Bunker-Ziegen versus Vertriebene

Im ehemaligen Luftschutzbunker in Kreuzberg wird wohl nicht so bald das „Zentrum gegen Vertreibung“ entstehen. Der Liegenschaftsfonds hat die Sprengkraft der Debatte erkannt und will ohne Bundesentscheidung nicht über den Verkauf beraten

von JAN ROSENKRANZ

Droht eine neue Vertreibung? Wiederholt sich Geschichte? Erstens: Nicht ausgeschlossen. Zweitens: Natürlich nicht. In der Debatte um das „Vertriebenen-Zentrum“ ist alles offen und vieles möglich – auch die Vertreibung von neun Hühnern und drei Ziegen, die zurzeit noch in einem Streichelzoo leben. Doch von vorn.

In der Kreuzberger Fichtestraße steht ein ehemaliger Luftschutzbunker leer und zum Verkauf. Er ist kreisrund und geklinkert, 21 Meter hoch, 55 Meter im Durchmesser und damit groß genug für Erika Steinbach. Die Präsidentin des Bundes der Vertriebenen und Vorsitzende der Stiftung „Zentrum gegen Vertreibung“ will ebendort ein ebensolches Zentrum bauen, genauer: ein Gedenk- und Dokumentationszentrum. Kaum hatte Steinbach ihr Interesse an der Immobilie bekundet, hob die Kritik an – im Ausland, auf Bundes- und Landesebene.

Zum Beispiel Walter Momper. Der Präsident des Abgeordnetenhauses und Anwohner der Fichtestraße hält die Idee, in einem Bunker eine Vertriebenen-Gedenkstätte zu bauen, für „abwegig“. Er habe auch Probleme mit der Eingrenzung des Projekts auf deutsche Vertriebene.

Die Bezirksbürgermeisterin von Friedrichshain-Kreuzberg, Cornelia Reinauer (PDS), sieht auch einigen Klärungsbedarf. Bevor sich der Bezirk positioniere, müsse es eine Verständigung mit unseren Nachbarländern geben. „So ein Projekt kann man nicht im Alleingang machen“, sagt Reinauer. Zudem werde die Immobilie vom Berliner Liegenschaftsfonds verwaltet.

Dessen Lenkungsausschuss hatte das Thema für heute kurzfristig auf die Tagungsordnung gesetzt. Am vergangenen Freitag hat so auch Finanzstadtrat Lorenz Postler (PDS), der den Bezirk im Ausschuss vertritt, von den Plänen erfahren und schon einmal vorab sein Veto angekündigt. Schließlich habe der Bundestag seinerzeit beschlossen, „dass es darüber eine Diskussion auf europäischer Ebene geben soll“, so Postler. Und die könne er noch nicht erkennen. Kurzum: Ohne europäische Diskussion werde es in Kreuzberg kein Vertriebenen-Zentrum geben.

Beim Liegenschaftsfond hat man inzwischen die Brisanz erkannt. Geschäftsführer Holger Lippmann hat den Punkt „Fichtebunker“ inzwischen von der Tagesordnung gestrichen. Seine Sprecherin, Irina Dähne, bestätigt lediglich, dass es eine Anfrage der Stiftung gebe, mehr nicht. „Wir warten die Entscheidung der Bundesregierung ab, ob Berlin überhaupt Standort werden soll“, so Dähne.
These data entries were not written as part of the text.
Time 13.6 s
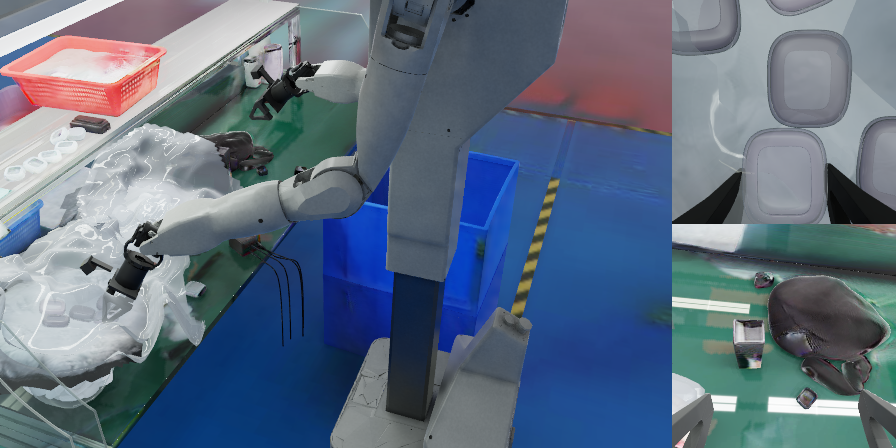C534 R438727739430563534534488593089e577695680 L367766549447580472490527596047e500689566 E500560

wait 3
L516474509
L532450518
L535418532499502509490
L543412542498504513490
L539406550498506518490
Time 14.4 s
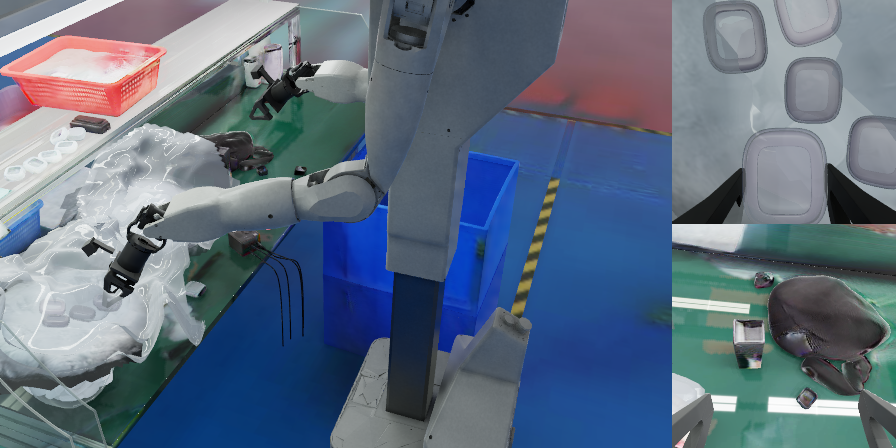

Der wissenschaftliche Beirat der Stiftung hat sich da jedoch bereits festgelegt. Nur Berlin komme in Frage. Intern diskutiere man jedoch auch andere Berliner Standorte als die Fichtestraße, heißt es aus der Stiftung.

Angesichts der enormen Sanierungskosten hat sich bislang noch jeder Interessent nach eingehender Begutachtung gegen den Fichtebunker entschieden, weiß Finanzstadtrat Postler. 1997 gab es die letzte große Investorensuche, ein Gutachten kam damals auch zu dem Ergebnis, das Gebäude müsse von Asbest befreit werden. Ursprünglich 1876 als Gasometer eingeweiht, wurde das Gebäude 1941 zum Luftschutzbunker umgebaut – dazu wurden die Wände mit bis zu drei Meter dickem Beton verstärkt. Nach dem Krieg diente es erst eine Weile als Flüchtlingslager, dann als Altenheim und zuletzt bis zur Wende als senatseigenes Lager für Lebensmittelreserven. Seit dem steht der Exbunker leer. Nur das Gelände drum herum haben vor mehr als zwei Jahren zwei Anwohner gemietet – für ihre neun Hühner und drei Ziegen. Kommt das Zentrum, müssten sie weg. Ob es kommt, weiß niemand.